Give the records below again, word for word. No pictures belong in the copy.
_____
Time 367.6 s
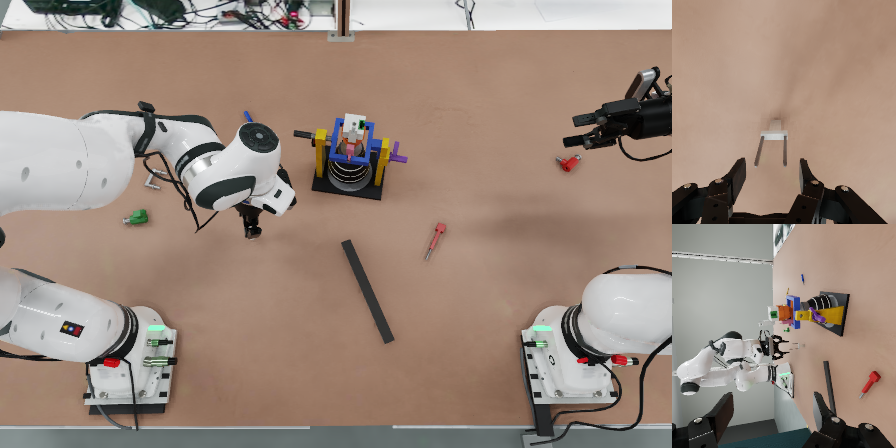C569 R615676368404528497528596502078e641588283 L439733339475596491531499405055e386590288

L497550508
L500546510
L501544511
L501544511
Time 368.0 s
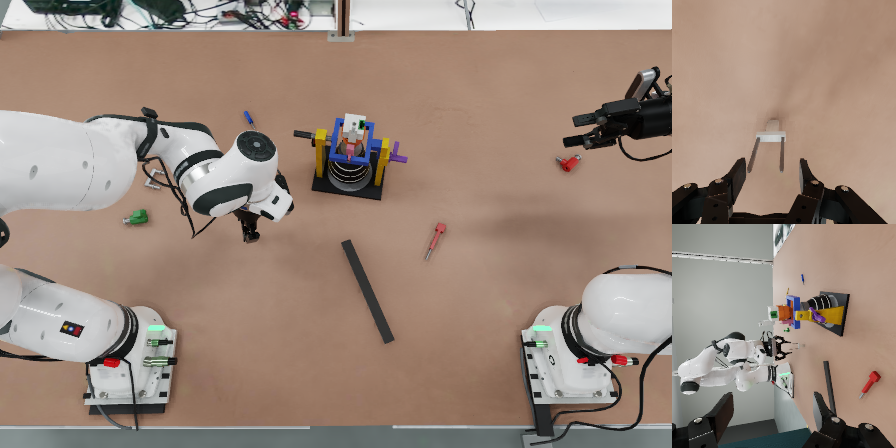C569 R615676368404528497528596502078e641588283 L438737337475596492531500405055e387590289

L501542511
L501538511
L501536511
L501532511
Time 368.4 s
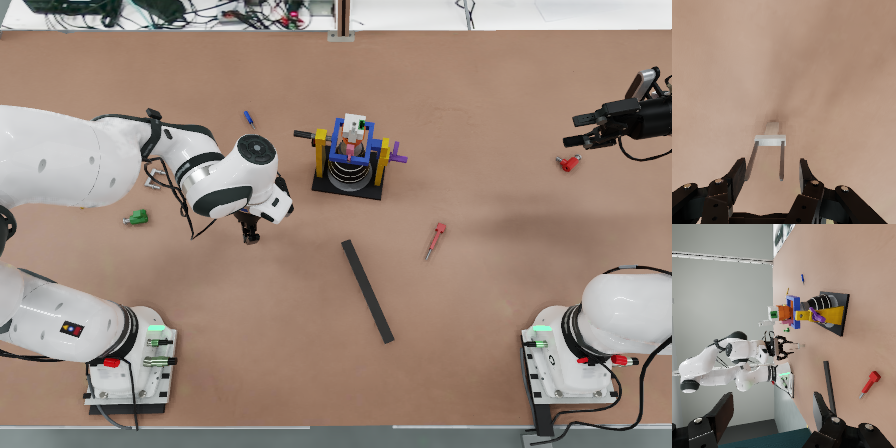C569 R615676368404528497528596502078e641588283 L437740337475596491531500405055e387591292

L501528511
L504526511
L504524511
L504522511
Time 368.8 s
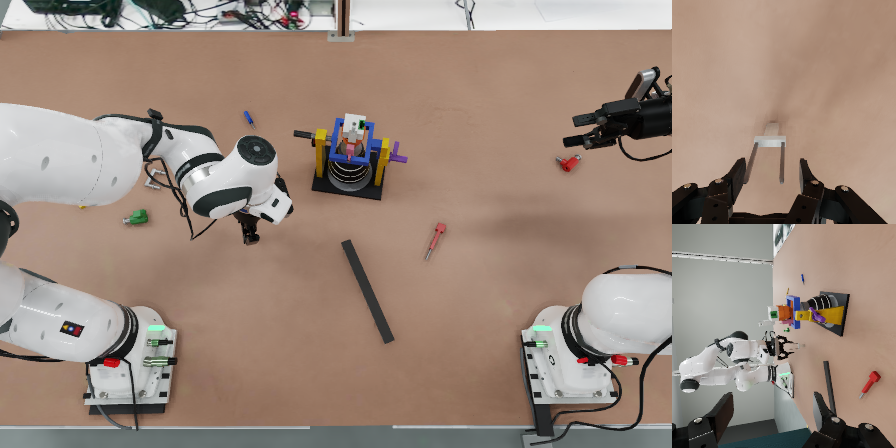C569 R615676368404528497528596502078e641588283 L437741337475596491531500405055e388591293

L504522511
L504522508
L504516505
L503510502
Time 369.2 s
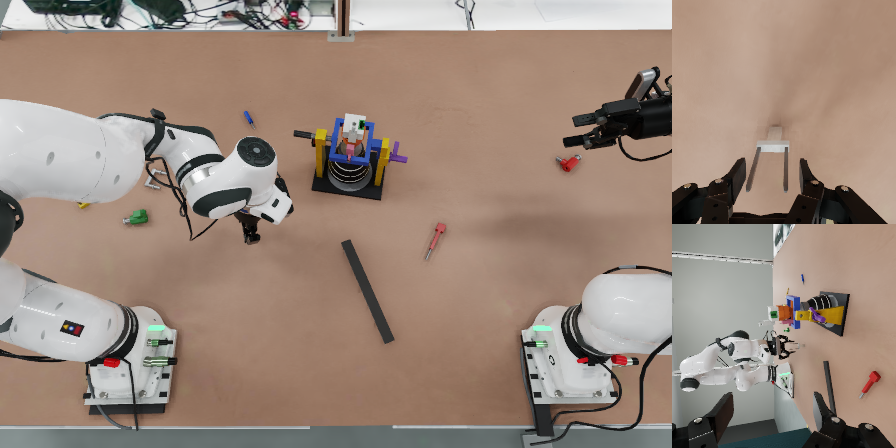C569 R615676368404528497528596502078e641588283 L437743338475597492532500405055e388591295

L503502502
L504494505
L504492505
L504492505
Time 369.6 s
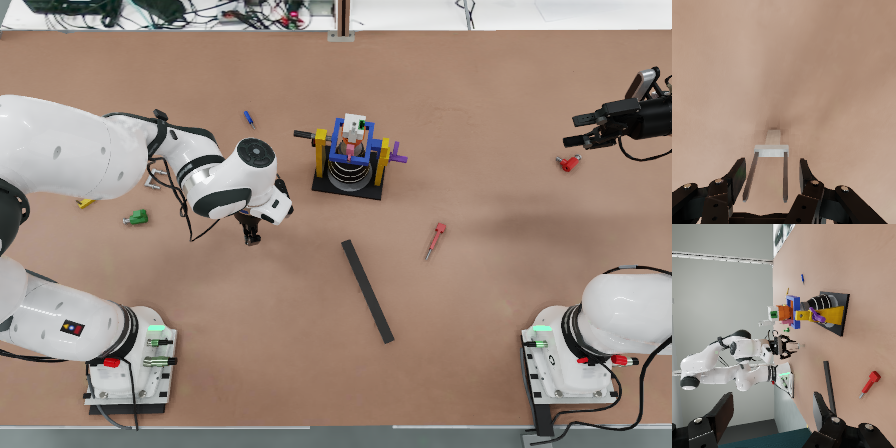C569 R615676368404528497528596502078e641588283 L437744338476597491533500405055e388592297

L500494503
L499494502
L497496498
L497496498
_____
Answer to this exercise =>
Time 367.6 s
C569 R615676368404528497528596502078e641588283 L439733339475596491531499405055e386590288

L497550508
L500546510
L501544511
L501544511
Time 368.0 s
C569 R615676368404528497528596502078e641588283 L438737337475596492531500405055e387590289

L501542511
L501538511
L501536511
L501532511
Time 368.4 s
C569 R615676368404528497528596502078e641588283 L437740337475596491531500405055e387591292

L501528511
L504526511
L504524511
L504522511
Time 368.8 s
C569 R615676368404528497528596502078e641588283 L437741337475596491531500405055e388591293

L504522511
L504522508
L504516505
L503510502
Time 369.2 s
C569 R615676368404528497528596502078e641588283 L437743338475597492532500405055e388591295

L503502502
L504494505
L504492505
L504492505
Time 369.6 s
C569 R615676368404528497528596502078e641588283 L437744338476597491533500405055e388592297

L500494503
L499494502
L497496498
L497496498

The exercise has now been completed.